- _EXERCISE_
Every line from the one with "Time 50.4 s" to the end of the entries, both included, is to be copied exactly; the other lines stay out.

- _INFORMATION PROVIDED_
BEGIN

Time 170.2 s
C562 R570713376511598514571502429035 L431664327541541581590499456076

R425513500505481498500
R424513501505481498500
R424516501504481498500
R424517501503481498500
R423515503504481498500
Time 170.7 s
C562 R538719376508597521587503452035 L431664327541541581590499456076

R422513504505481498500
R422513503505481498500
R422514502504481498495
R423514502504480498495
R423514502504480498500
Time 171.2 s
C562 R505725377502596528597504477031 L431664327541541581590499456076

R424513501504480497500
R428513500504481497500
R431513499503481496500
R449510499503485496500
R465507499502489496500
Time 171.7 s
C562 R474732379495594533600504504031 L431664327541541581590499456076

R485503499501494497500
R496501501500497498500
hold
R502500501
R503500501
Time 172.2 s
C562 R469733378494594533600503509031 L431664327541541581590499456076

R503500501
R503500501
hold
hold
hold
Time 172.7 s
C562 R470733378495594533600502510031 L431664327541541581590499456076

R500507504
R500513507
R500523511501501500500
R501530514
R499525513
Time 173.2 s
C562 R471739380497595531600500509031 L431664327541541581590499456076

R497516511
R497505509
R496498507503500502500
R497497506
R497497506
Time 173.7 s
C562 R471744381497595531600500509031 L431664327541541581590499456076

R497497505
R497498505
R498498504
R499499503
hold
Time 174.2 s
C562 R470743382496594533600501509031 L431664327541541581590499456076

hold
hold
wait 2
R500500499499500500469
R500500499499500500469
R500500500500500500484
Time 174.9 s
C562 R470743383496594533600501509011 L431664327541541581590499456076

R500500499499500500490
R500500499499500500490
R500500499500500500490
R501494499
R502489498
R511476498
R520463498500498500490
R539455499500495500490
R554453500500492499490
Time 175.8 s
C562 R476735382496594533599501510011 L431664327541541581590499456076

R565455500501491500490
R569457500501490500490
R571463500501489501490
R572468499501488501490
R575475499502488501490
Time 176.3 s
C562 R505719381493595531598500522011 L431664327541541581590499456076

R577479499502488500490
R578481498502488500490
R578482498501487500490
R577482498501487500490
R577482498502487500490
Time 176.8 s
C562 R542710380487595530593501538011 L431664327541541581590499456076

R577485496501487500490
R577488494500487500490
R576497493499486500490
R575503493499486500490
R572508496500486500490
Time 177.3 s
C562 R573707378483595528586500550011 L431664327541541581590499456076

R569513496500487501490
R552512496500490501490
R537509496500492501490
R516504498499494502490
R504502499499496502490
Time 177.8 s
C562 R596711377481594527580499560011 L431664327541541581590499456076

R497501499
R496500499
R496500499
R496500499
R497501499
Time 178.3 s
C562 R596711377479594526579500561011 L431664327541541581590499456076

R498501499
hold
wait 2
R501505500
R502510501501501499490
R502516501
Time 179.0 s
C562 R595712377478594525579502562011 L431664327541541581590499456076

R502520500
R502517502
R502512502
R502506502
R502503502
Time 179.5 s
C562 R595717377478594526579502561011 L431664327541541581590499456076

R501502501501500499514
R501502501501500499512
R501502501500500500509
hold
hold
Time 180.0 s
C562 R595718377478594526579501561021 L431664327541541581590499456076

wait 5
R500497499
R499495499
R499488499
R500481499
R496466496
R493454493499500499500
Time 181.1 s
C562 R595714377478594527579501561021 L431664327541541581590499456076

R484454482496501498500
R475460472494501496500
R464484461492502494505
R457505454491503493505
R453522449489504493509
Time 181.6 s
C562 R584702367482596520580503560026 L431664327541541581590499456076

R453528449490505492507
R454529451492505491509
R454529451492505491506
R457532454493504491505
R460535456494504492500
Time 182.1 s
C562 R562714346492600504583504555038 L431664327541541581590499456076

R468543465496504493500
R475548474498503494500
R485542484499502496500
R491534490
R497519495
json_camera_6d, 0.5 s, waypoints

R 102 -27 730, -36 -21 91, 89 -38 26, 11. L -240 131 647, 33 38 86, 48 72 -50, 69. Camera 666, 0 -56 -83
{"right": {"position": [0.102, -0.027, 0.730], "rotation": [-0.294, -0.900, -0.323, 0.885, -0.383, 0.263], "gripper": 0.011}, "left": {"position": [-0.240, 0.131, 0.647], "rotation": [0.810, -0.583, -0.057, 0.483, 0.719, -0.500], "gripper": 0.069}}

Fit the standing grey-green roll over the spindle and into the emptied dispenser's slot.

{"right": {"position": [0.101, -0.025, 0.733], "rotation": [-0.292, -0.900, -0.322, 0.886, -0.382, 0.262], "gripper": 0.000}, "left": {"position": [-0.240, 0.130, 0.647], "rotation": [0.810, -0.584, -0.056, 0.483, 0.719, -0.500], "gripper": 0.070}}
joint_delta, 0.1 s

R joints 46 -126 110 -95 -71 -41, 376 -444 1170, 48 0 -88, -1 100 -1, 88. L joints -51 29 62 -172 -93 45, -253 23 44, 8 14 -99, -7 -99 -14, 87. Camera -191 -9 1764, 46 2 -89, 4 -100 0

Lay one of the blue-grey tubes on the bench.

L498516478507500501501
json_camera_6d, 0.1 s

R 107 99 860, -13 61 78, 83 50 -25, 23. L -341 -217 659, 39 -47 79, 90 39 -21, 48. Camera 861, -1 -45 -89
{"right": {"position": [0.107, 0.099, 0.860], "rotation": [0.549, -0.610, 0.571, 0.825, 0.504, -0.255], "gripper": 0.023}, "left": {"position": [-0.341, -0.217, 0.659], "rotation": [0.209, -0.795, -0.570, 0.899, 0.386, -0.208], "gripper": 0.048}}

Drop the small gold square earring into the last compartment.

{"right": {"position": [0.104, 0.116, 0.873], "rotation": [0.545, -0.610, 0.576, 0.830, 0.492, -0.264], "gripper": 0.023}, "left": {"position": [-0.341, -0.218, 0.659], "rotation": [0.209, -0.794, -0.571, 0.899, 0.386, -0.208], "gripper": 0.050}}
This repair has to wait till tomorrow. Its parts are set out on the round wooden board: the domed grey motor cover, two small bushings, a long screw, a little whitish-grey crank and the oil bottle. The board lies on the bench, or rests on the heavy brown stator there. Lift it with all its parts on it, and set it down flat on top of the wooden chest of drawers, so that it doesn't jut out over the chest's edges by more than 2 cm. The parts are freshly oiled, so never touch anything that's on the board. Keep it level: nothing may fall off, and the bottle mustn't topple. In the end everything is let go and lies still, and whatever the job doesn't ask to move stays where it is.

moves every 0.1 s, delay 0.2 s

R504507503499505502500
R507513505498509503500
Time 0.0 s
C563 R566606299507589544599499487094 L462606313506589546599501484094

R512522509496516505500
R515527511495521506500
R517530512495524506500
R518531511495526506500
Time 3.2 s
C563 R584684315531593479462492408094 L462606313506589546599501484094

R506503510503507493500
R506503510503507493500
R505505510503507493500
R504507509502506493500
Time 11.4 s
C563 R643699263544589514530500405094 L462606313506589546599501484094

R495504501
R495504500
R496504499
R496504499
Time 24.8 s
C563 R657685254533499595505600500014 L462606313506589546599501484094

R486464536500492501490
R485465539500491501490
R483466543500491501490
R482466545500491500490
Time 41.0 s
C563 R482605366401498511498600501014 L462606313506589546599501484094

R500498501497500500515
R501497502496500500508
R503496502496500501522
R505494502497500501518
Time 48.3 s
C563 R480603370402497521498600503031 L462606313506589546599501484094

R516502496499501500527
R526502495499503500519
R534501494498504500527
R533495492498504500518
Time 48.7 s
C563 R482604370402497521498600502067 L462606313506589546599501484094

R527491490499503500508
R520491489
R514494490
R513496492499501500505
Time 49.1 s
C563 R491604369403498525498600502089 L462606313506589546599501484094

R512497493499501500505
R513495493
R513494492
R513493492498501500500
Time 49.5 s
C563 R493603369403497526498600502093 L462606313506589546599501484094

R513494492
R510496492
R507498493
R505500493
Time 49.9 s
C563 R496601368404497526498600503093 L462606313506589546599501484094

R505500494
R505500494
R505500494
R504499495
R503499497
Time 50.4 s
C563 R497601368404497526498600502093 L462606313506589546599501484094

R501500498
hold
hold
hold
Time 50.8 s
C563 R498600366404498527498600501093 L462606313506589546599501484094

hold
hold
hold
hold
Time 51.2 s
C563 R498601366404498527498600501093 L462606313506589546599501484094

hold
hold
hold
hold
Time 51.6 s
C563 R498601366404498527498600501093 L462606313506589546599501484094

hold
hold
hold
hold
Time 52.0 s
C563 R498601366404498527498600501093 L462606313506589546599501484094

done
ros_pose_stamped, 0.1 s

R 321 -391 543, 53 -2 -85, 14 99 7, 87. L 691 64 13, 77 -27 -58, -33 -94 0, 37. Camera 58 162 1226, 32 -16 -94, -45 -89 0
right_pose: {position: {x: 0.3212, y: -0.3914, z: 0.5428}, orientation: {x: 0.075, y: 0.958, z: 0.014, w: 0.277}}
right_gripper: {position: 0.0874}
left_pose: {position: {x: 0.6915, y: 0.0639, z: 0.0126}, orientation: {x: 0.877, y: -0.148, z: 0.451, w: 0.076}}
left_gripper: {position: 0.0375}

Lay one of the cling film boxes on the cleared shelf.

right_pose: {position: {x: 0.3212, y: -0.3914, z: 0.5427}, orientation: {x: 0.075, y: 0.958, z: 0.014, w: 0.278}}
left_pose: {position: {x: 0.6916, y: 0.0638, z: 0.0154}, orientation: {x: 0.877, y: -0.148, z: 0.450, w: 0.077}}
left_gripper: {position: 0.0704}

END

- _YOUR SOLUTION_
Time 50.4 s
C563 R497601368404497526498600502093 L462606313506589546599501484094

R501500498
hold
hold
hold
Time 50.8 s
C563 R498600366404498527498600501093 L462606313506589546599501484094

hold
hold
hold
hold
Time 51.2 s
C563 R498601366404498527498600501093 L462606313506589546599501484094

hold
hold
hold
hold
Time 51.6 s
C563 R498601366404498527498600501093 L462606313506589546599501484094

hold
hold
hold
hold
Time 52.0 s
C563 R498601366404498527498600501093 L462606313506589546599501484094

done
ros_pose_stamped, 0.1 s

R 321 -391 543, 53 -2 -85, 14 99 7, 87. L 691 64 13, 77 -27 -58, -33 -94 0, 37. Camera 58 162 1226, 32 -16 -94, -45 -89 0
right_pose: {position: {x: 0.3212, y: -0.3914, z: 0.5428}, orientation: {x: 0.075, y: 0.958, z: 0.014, w: 0.277}}
right_gripper: {position: 0.0874}
left_pose: {position: {x: 0.6915, y: 0.0639, z: 0.0126}, orientation: {x: 0.877, y: -0.148, z: 0.451, w: 0.076}}
left_gripper: {position: 0.0375}

Lay one of the cling film boxes on the cleared shelf.

right_pose: {position: {x: 0.3212, y: -0.3914, z: 0.5427}, orientation: {x: 0.075, y: 0.958, z: 0.014, w: 0.278}}
left_pose: {position: {x: 0.6916, y: 0.0638, z: 0.0154}, orientation: {x: 0.877, y: -0.148, z: 0.450, w: 0.077}}
left_gripper: {position: 0.0704}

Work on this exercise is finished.